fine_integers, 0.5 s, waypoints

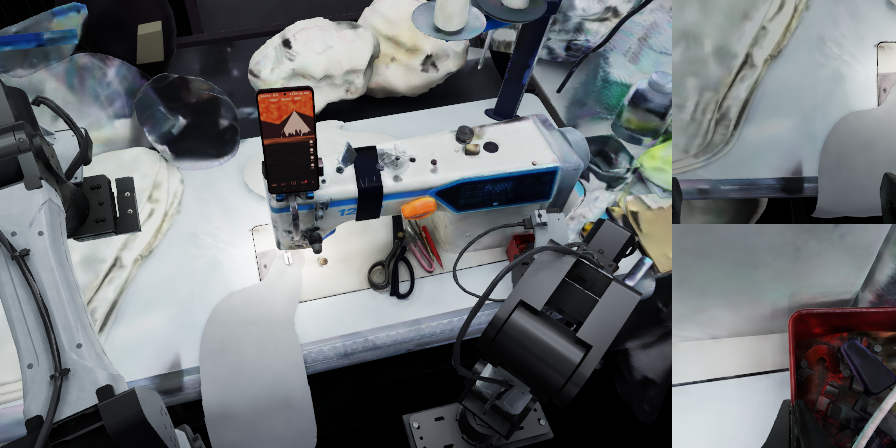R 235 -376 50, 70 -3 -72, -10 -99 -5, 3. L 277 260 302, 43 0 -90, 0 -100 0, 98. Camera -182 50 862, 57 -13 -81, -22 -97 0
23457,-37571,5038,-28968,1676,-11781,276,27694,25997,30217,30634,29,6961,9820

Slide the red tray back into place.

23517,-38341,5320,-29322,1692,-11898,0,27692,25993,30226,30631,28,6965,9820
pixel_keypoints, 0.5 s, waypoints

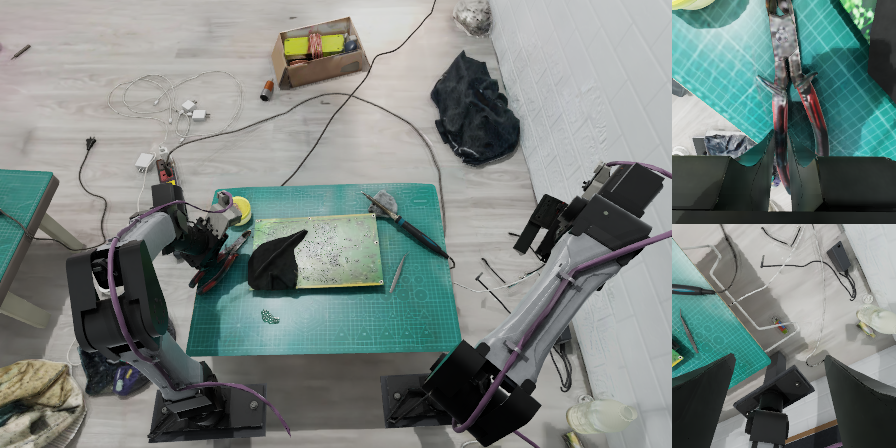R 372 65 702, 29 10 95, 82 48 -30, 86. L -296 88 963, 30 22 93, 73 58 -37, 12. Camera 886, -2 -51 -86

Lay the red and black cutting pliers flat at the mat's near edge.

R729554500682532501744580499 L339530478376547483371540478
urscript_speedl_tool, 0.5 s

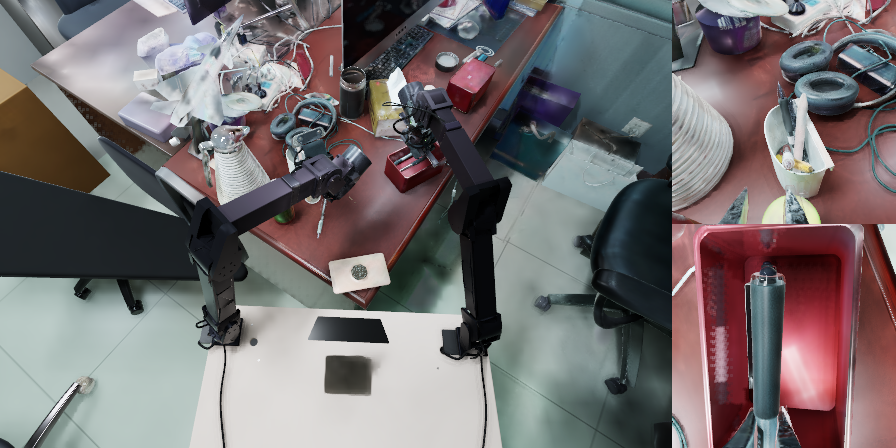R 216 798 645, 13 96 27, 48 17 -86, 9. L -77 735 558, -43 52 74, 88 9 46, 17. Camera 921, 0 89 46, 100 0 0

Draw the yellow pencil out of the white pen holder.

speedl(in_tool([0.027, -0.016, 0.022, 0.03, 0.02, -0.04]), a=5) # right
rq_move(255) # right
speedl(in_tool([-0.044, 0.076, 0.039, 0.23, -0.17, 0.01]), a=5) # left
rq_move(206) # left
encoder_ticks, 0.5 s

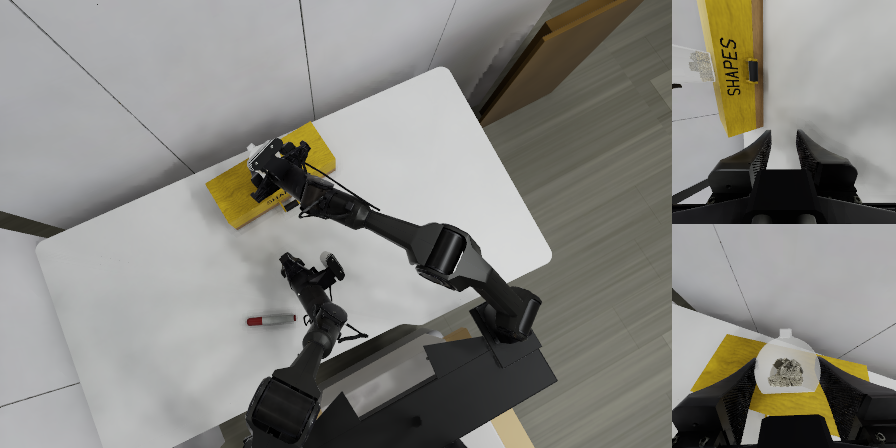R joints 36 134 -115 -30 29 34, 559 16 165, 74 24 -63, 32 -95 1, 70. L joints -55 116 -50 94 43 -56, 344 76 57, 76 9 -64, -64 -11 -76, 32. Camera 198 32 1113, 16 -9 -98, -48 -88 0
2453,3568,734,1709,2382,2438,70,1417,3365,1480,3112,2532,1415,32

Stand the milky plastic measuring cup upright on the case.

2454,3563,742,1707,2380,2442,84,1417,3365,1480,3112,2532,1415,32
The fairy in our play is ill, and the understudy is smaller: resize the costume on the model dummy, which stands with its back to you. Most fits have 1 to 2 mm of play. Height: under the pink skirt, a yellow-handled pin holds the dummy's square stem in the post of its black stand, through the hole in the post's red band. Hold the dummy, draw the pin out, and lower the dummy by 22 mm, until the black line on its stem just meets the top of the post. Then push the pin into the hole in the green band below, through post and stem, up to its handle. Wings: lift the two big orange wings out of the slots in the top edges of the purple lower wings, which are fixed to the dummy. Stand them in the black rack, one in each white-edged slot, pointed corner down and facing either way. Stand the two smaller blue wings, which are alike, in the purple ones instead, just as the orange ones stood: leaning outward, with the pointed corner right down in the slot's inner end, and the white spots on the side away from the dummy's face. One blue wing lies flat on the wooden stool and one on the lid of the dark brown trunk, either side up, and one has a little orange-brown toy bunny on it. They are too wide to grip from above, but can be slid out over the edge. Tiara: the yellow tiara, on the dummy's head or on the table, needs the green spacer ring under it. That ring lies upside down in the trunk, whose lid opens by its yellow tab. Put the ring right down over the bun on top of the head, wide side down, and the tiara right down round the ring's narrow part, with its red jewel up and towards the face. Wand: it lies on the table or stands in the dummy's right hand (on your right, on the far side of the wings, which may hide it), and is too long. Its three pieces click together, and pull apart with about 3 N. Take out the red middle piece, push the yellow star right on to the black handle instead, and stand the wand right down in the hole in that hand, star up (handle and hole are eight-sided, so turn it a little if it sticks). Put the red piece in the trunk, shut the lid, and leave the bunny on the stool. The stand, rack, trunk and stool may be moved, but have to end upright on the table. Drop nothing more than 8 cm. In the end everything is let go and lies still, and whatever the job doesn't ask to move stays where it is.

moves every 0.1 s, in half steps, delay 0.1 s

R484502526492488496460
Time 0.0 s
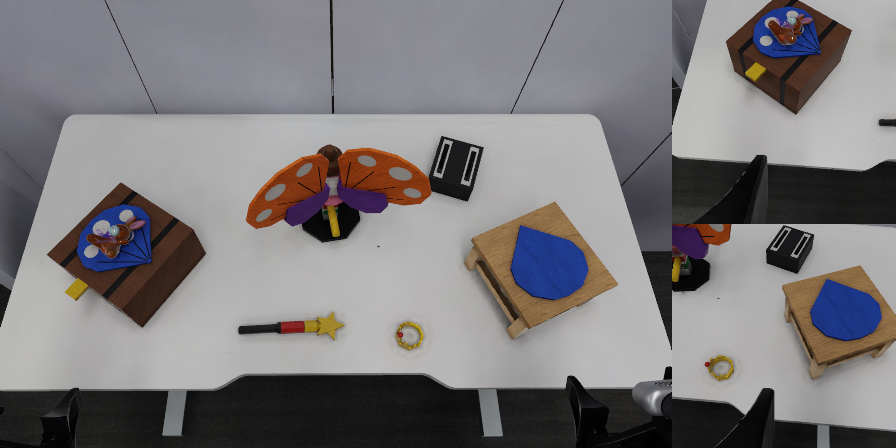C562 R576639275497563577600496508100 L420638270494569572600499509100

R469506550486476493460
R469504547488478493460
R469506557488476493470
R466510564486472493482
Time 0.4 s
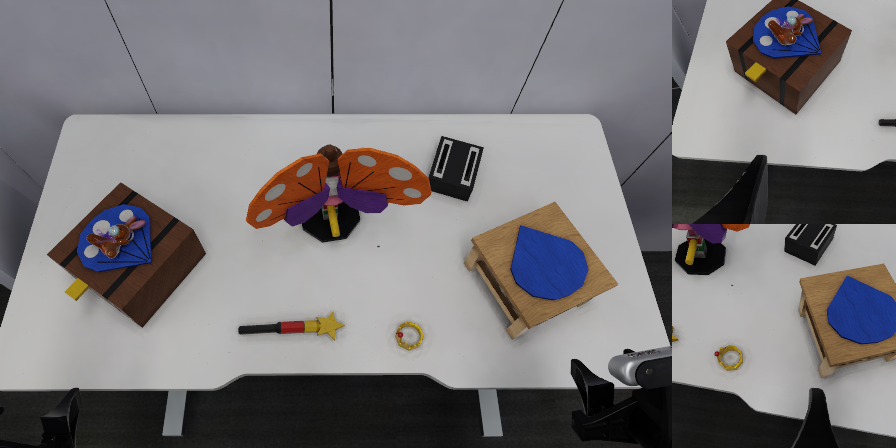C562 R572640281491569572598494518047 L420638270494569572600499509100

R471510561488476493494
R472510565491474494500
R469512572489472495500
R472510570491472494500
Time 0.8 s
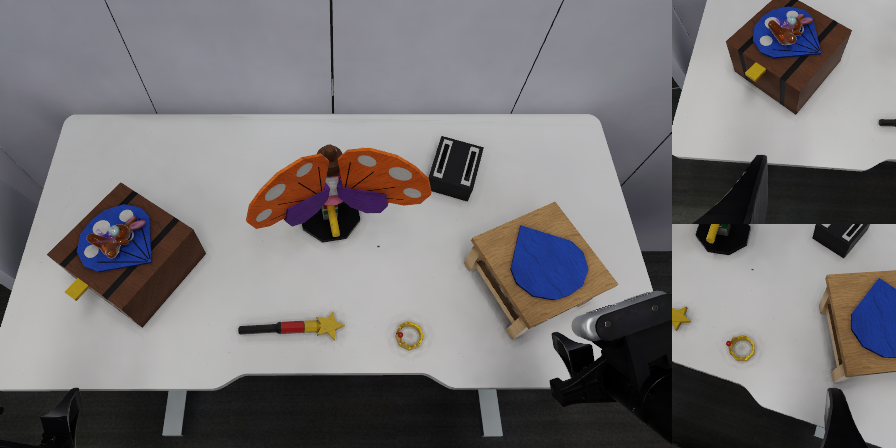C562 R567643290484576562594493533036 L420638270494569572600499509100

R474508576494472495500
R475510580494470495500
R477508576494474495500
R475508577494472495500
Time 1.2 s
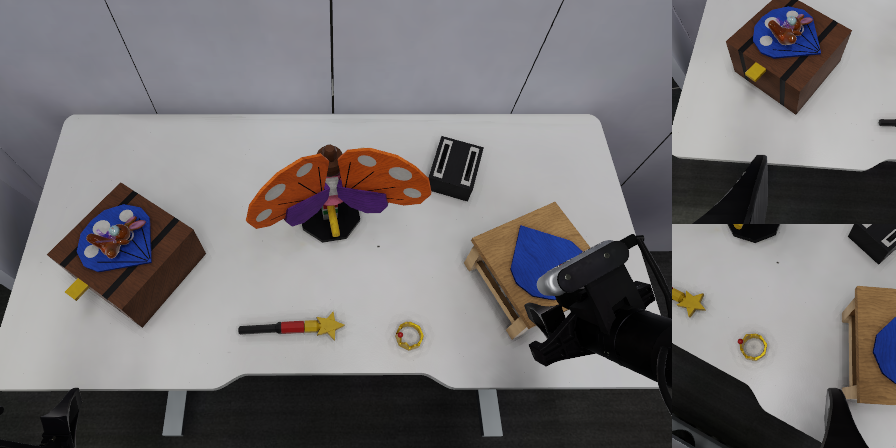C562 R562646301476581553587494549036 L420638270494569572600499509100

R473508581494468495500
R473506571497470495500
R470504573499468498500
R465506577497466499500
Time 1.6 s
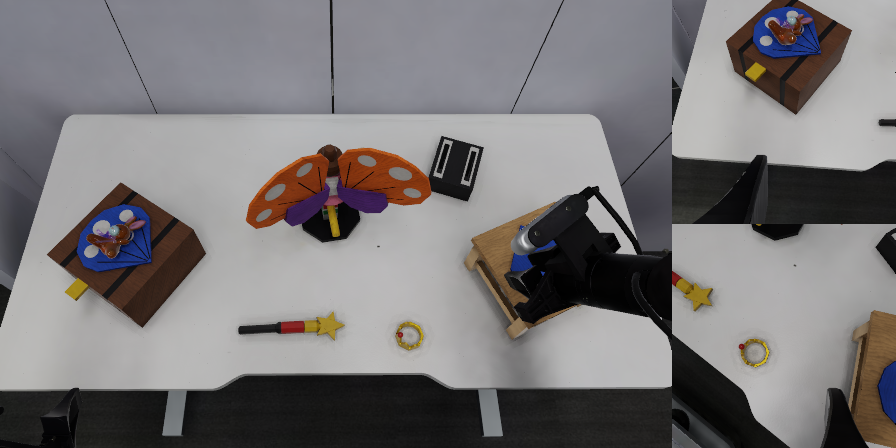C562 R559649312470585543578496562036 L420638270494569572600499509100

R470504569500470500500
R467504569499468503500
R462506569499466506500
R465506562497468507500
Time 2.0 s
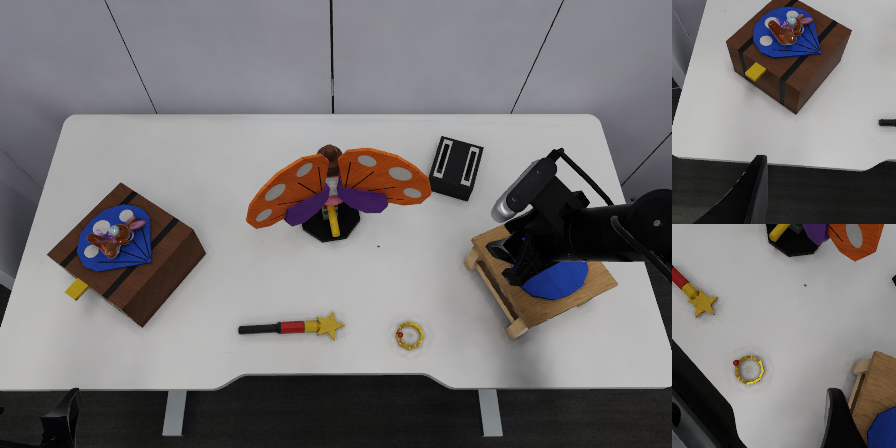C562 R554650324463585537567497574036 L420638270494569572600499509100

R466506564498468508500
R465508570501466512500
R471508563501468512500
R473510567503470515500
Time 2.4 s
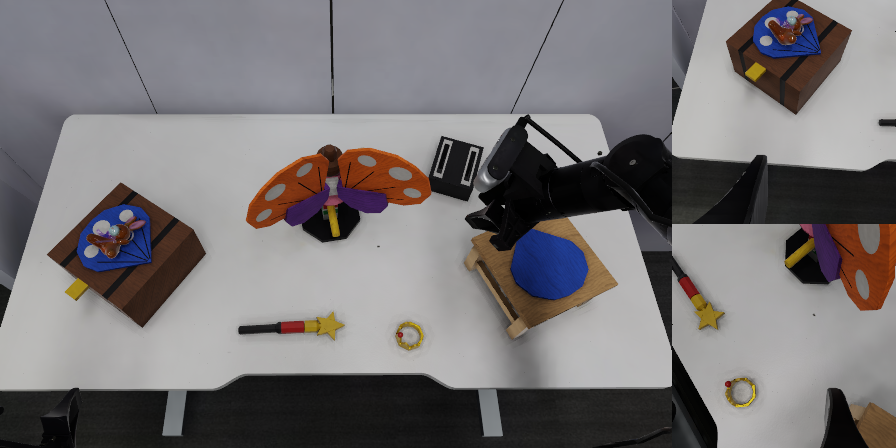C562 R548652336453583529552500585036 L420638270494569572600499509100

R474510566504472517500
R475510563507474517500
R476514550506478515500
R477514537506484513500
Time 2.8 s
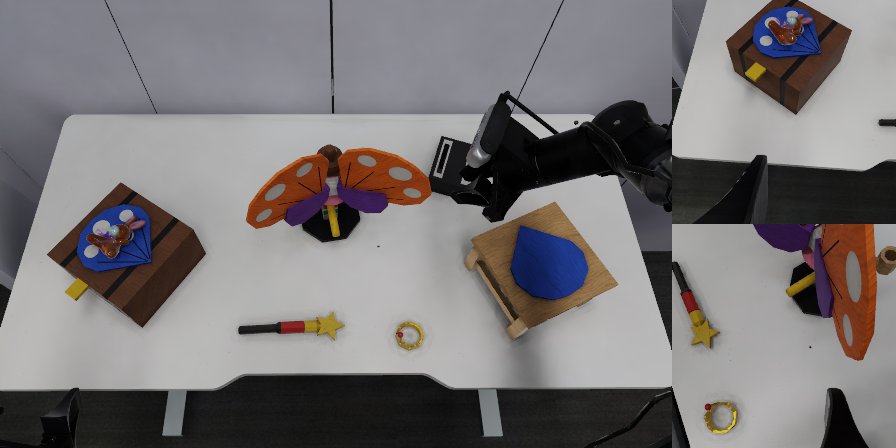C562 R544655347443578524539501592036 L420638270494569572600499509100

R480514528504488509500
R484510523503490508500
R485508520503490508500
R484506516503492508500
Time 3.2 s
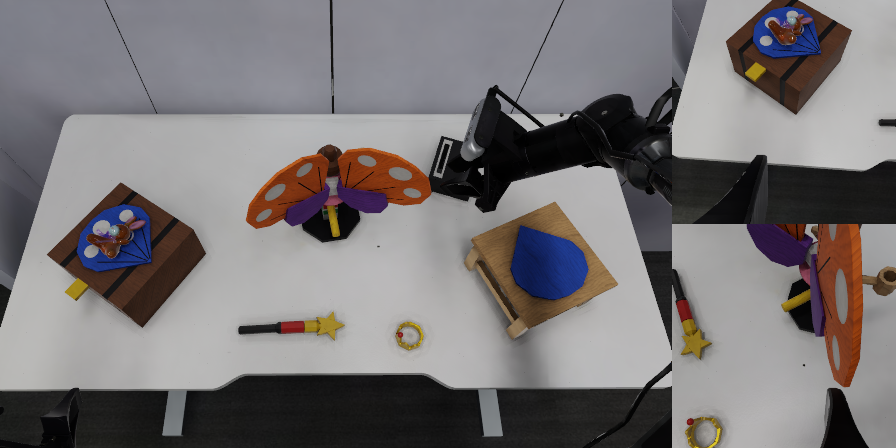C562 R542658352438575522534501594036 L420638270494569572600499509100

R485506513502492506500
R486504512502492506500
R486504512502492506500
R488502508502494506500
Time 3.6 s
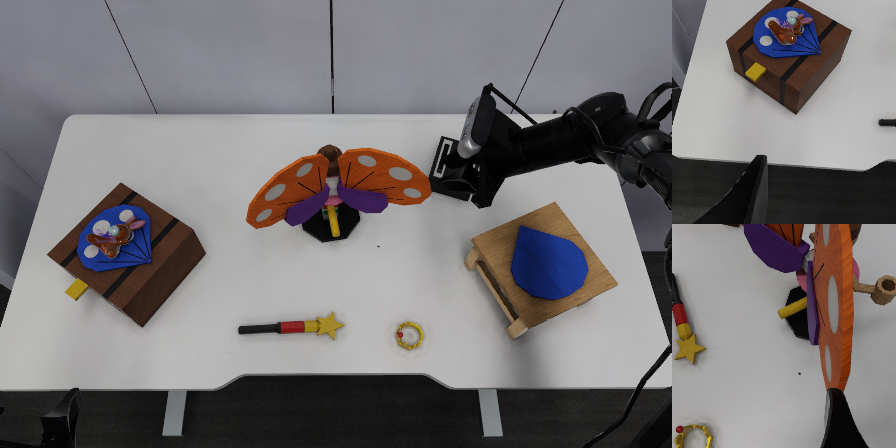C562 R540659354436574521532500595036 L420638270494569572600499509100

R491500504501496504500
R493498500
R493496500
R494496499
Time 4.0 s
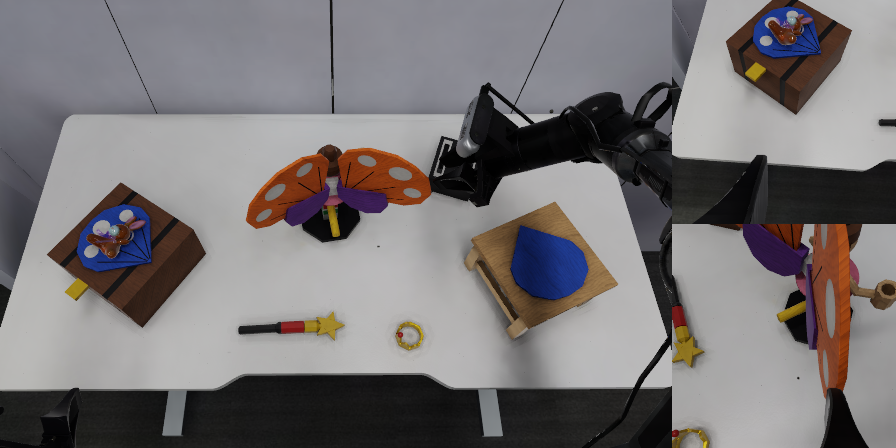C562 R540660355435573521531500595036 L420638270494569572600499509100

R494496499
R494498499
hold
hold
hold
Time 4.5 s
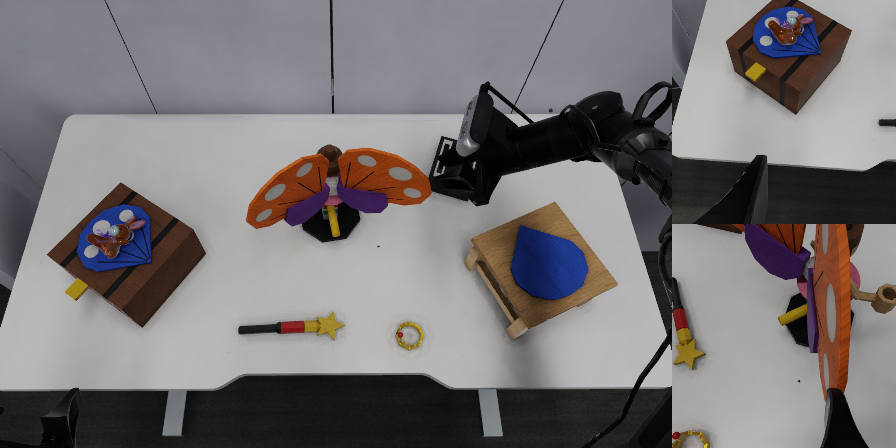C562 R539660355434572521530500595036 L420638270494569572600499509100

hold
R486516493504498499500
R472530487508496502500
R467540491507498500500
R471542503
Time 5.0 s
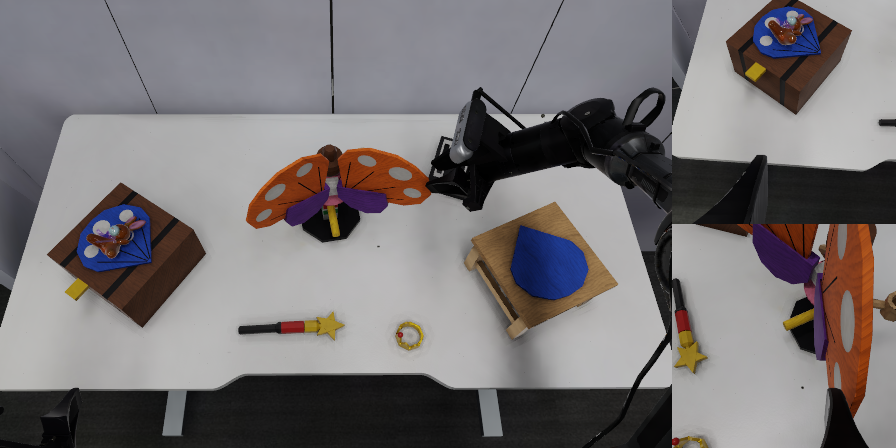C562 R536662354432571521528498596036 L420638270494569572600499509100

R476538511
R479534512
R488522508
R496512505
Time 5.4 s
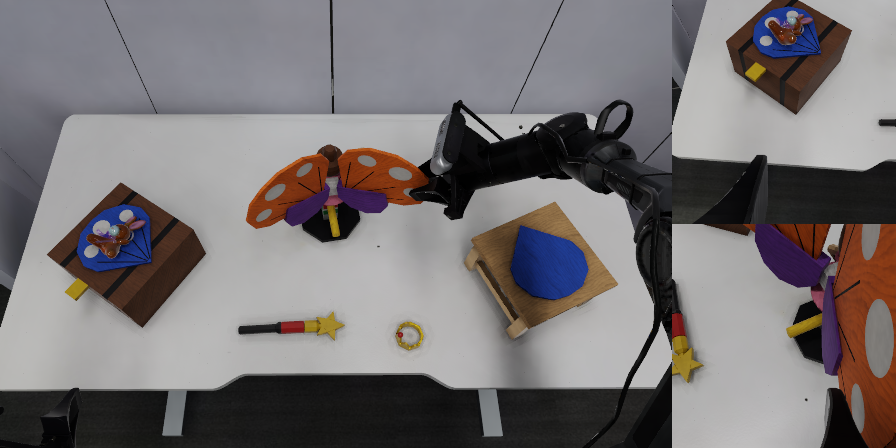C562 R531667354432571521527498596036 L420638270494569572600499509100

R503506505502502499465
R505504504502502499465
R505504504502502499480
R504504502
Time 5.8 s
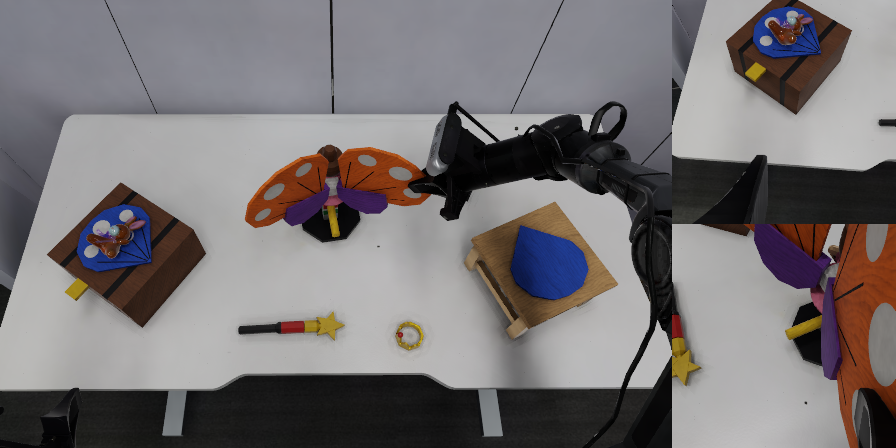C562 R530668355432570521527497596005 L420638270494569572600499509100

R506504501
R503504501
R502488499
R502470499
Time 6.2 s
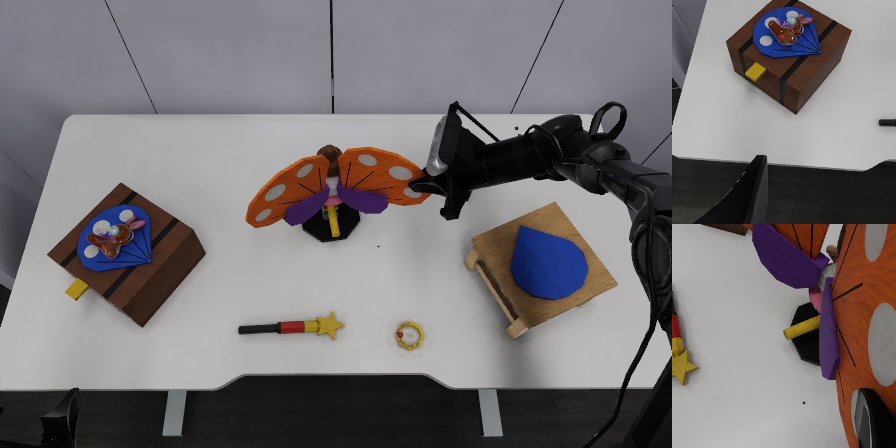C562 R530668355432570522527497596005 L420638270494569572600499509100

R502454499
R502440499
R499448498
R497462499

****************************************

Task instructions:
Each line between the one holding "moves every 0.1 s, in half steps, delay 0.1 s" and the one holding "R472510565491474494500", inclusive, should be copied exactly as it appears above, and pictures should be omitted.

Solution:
moves every 0.1 s, in half steps, delay 0.1 s

R484502526492488496460
Time 0.0 s
C562 R576639275497563577600496508100 L420638270494569572600499509100

R469506550486476493460
R469504547488478493460
R469506557488476493470
R466510564486472493482
Time 0.4 s
C562 R572640281491569572598494518047 L420638270494569572600499509100

R471510561488476493494
R472510565491474494500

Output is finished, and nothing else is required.